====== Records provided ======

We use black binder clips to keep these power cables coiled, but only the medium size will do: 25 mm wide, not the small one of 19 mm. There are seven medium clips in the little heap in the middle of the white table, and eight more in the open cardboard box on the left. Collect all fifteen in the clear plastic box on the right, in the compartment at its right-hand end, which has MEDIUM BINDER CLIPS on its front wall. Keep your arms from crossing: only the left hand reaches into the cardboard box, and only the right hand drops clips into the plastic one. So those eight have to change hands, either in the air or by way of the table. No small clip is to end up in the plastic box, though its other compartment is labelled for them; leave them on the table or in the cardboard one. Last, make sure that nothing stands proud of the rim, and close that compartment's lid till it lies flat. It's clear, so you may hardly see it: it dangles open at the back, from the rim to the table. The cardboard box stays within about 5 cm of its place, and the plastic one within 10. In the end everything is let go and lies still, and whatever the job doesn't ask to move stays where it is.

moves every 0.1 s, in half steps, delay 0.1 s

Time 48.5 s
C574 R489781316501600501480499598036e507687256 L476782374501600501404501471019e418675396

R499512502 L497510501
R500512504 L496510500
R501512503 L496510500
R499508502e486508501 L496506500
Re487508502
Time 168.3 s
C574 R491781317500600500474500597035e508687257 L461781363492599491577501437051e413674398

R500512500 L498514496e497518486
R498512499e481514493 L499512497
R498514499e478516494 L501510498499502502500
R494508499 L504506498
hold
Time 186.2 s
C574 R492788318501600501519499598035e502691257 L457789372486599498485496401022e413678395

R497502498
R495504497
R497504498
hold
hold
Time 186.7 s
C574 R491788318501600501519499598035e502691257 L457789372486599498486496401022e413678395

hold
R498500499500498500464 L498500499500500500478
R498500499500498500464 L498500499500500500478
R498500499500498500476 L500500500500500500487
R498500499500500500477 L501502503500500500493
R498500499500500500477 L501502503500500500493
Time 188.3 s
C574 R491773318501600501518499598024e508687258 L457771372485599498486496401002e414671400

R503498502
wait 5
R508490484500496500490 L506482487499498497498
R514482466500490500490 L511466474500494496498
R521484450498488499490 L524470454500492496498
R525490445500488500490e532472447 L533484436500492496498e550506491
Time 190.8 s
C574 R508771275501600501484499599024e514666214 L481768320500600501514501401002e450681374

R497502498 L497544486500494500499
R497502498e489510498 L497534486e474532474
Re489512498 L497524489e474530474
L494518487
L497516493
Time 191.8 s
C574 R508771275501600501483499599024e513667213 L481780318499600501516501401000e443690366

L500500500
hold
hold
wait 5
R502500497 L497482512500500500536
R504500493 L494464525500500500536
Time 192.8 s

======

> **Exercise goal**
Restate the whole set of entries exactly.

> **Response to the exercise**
We use black binder clips to keep these power cables coiled, but only the medium size will do: 25 mm wide, not the small one of 19 mm. There are seven medium clips in the little heap in the middle of the white table, and eight more in the open cardboard box on the left. Collect all fifteen in the clear plastic box on the right, in the compartment at its right-hand end, which has MEDIUM BINDER CLIPS on its front wall. Keep your arms from crossing: only the left hand reaches into the cardboard box, and only the right hand drops clips into the plastic one. So those eight have to change hands, either in the air or by way of the table. No small clip is to end up in the plastic box, though its other compartment is labelled for them; leave them on the table or in the cardboard one. Last, make sure that nothing stands proud of the rim, and close that compartment's lid till it lies flat. It's clear, so you may hardly see it: it dangles open at the back, from the rim to the table. The cardboard box stays within about 5 cm of its place, and the plastic one within 10. In the end everything is let go and lies still, and whatever the job doesn't ask to move stays where it is.

moves every 0.1 s, in half steps, delay 0.1 s

Time 48.5 s
C574 R489781316501600501480499598036e507687256 L476782374501600501404501471019e418675396

R499512502 L497510501
R500512504 L496510500
R501512503 L496510500
R499508502e486508501 L496506500
Re487508502
Time 168.3 s
C574 R491781317500600500474500597035e508687257 L461781363492599491577501437051e413674398

R500512500 L498514496e497518486
R498512499e481514493 L499512497
R498514499e478516494 L501510498499502502500
R494508499 L504506498
hold
Time 186.2 s
C574 R492788318501600501519499598035e502691257 L457789372486599498485496401022e413678395

R497502498
R495504497
R497504498
hold
hold
Time 186.7 s
C574 R491788318501600501519499598035e502691257 L457789372486599498486496401022e413678395

hold
R498500499500498500464 L498500499500500500478
R498500499500498500464 L498500499500500500478
R498500499500498500476 L500500500500500500487
R498500499500500500477 L501502503500500500493
R498500499500500500477 L501502503500500500493
Time 188.3 s
C574 R491773318501600501518499598024e508687258 L457771372485599498486496401002e414671400

R503498502
wait 5
R508490484500496500490 L506482487499498497498
R514482466500490500490 L511466474500494496498
R521484450498488499490 L524470454500492496498
R525490445500488500490e532472447 L533484436500492496498e550506491
Time 190.8 s
C574 R508771275501600501484499599024e514666214 L481768320500600501514501401002e450681374

R497502498 L497544486500494500499
R497502498e489510498 L497534486e474532474
Re489512498 L497524489e474530474
L494518487
L497516493
Time 191.8 s
C574 R508771275501600501483499599024e513667213 L481780318499600501516501401000e443690366

L500500500
hold
hold
wait 5
R502500497 L497482512500500500536
R504500493 L494464525500500500536
Time 192.8 s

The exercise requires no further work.